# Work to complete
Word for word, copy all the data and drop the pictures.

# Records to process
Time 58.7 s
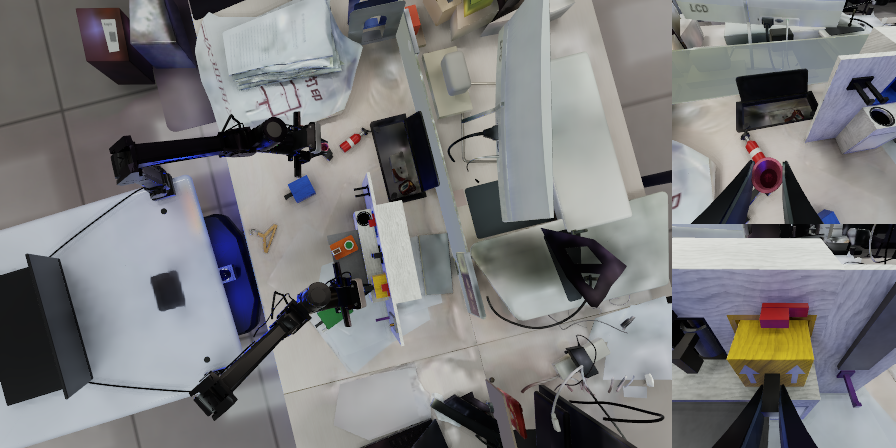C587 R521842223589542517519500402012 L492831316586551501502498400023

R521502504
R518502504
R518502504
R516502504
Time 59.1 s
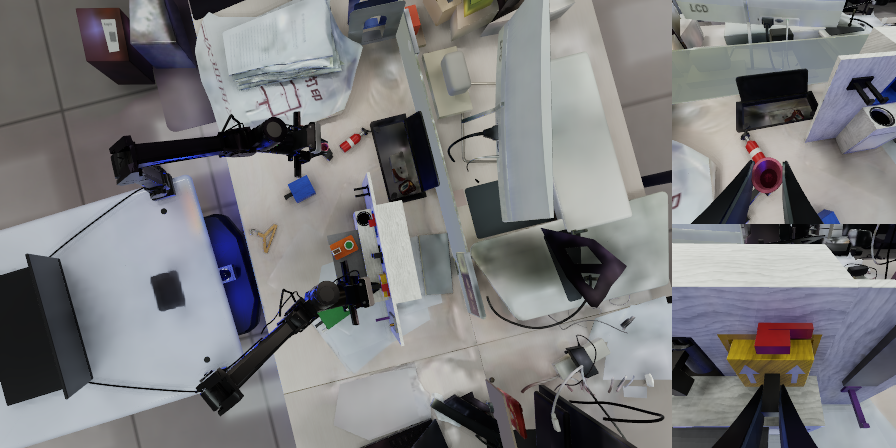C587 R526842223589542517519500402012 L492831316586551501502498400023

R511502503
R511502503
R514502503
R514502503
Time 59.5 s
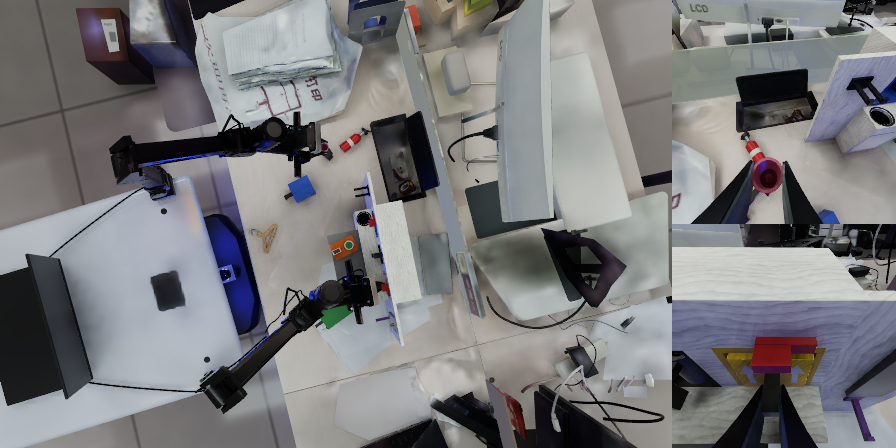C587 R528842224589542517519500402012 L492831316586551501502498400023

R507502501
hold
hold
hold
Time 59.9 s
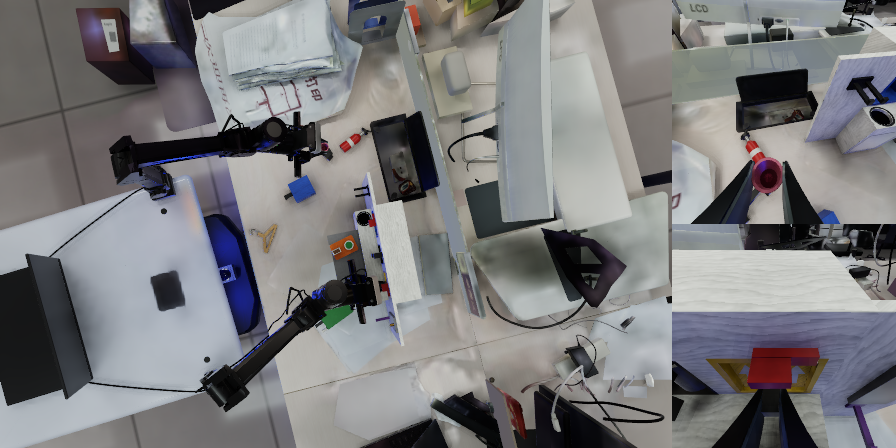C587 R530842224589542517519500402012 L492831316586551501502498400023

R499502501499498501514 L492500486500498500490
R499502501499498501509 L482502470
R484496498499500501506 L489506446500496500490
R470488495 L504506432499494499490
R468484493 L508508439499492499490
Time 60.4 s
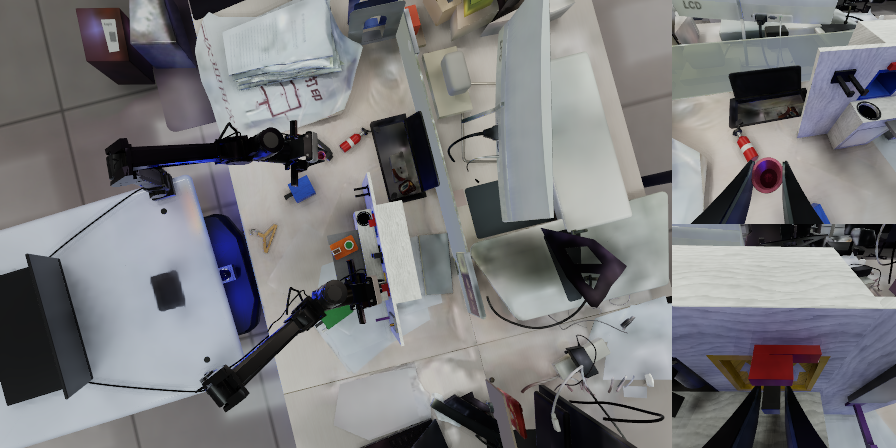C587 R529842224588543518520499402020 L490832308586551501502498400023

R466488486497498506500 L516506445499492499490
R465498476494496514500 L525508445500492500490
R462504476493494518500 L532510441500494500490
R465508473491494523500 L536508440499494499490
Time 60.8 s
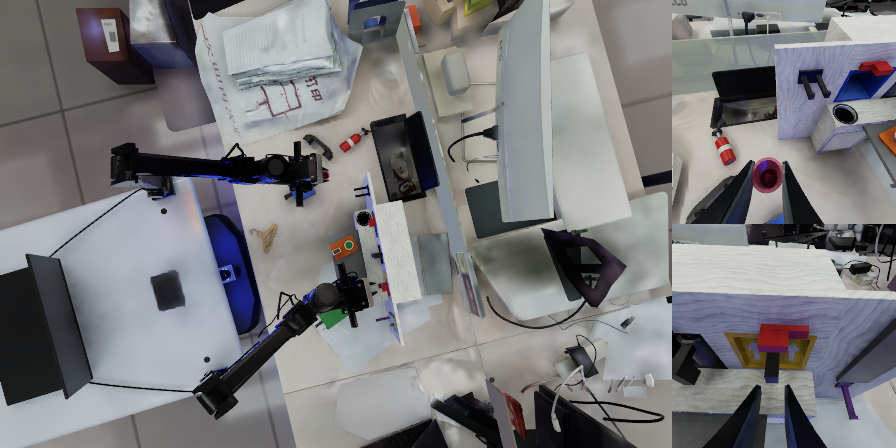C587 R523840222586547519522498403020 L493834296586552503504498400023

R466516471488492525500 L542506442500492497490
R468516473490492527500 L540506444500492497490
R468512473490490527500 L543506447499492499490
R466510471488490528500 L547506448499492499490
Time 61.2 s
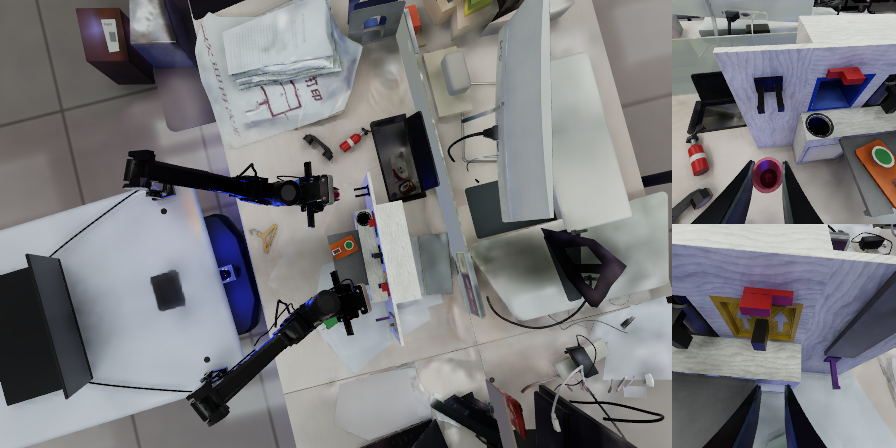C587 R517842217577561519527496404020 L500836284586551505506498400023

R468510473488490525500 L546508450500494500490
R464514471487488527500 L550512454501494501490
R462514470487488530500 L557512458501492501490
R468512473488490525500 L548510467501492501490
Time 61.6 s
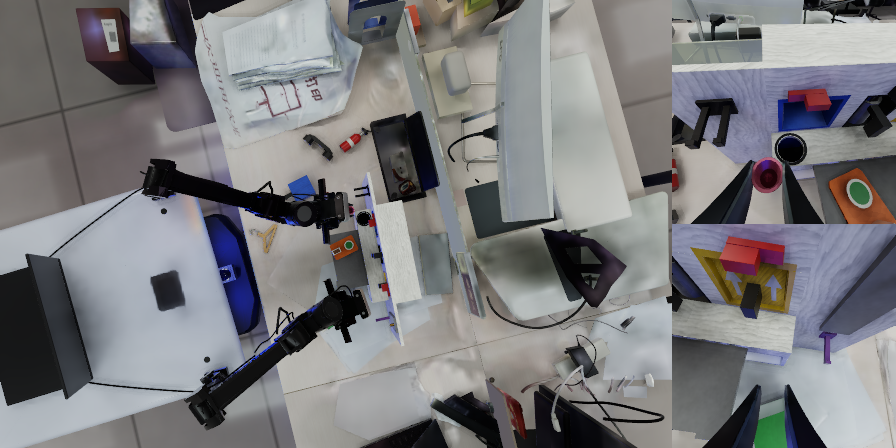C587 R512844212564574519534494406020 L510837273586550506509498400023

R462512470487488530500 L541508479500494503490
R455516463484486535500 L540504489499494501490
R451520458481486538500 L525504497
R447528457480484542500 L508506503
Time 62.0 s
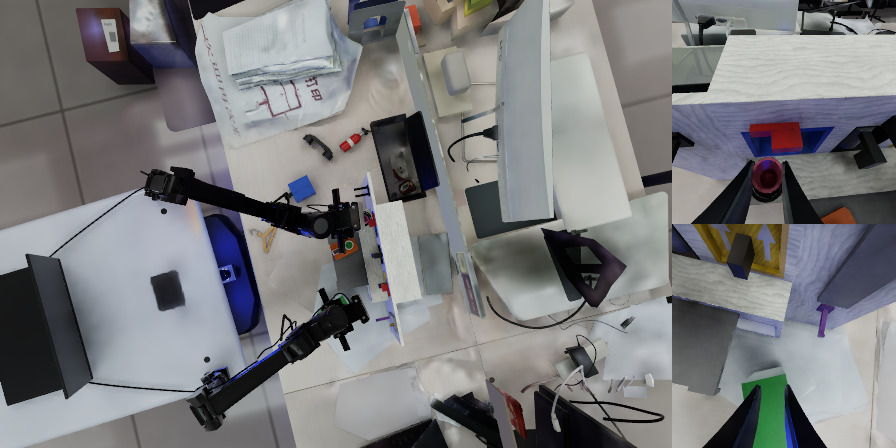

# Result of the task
Time 58.7 s
C587 R521842223589542517519500402012 L492831316586551501502498400023

R521502504
R518502504
R518502504
R516502504
Time 59.1 s
C587 R526842223589542517519500402012 L492831316586551501502498400023

R511502503
R511502503
R514502503
R514502503
Time 59.5 s
C587 R528842224589542517519500402012 L492831316586551501502498400023

R507502501
hold
hold
hold
Time 59.9 s
C587 R530842224589542517519500402012 L492831316586551501502498400023

R499502501499498501514 L492500486500498500490
R499502501499498501509 L482502470
R484496498499500501506 L489506446500496500490
R470488495 L504506432499494499490
R468484493 L508508439499492499490
Time 60.4 s
C587 R529842224588543518520499402020 L490832308586551501502498400023

R466488486497498506500 L516506445499492499490
R465498476494496514500 L525508445500492500490
R462504476493494518500 L532510441500494500490
R465508473491494523500 L536508440499494499490
Time 60.8 s
C587 R523840222586547519522498403020 L493834296586552503504498400023

R466516471488492525500 L542506442500492497490
R468516473490492527500 L540506444500492497490
R468512473490490527500 L543506447499492499490
R466510471488490528500 L547506448499492499490
Time 61.2 s
C587 R517842217577561519527496404020 L500836284586551505506498400023

R468510473488490525500 L546508450500494500490
R464514471487488527500 L550512454501494501490
R462514470487488530500 L557512458501492501490
R468512473488490525500 L548510467501492501490
Time 61.6 s
C587 R512844212564574519534494406020 L510837273586550506509498400023

R462512470487488530500 L541508479500494503490
R455516463484486535500 L540504489499494501490
R451520458481486538500 L525504497
R447528457480484542500 L508506503
Time 62.0 s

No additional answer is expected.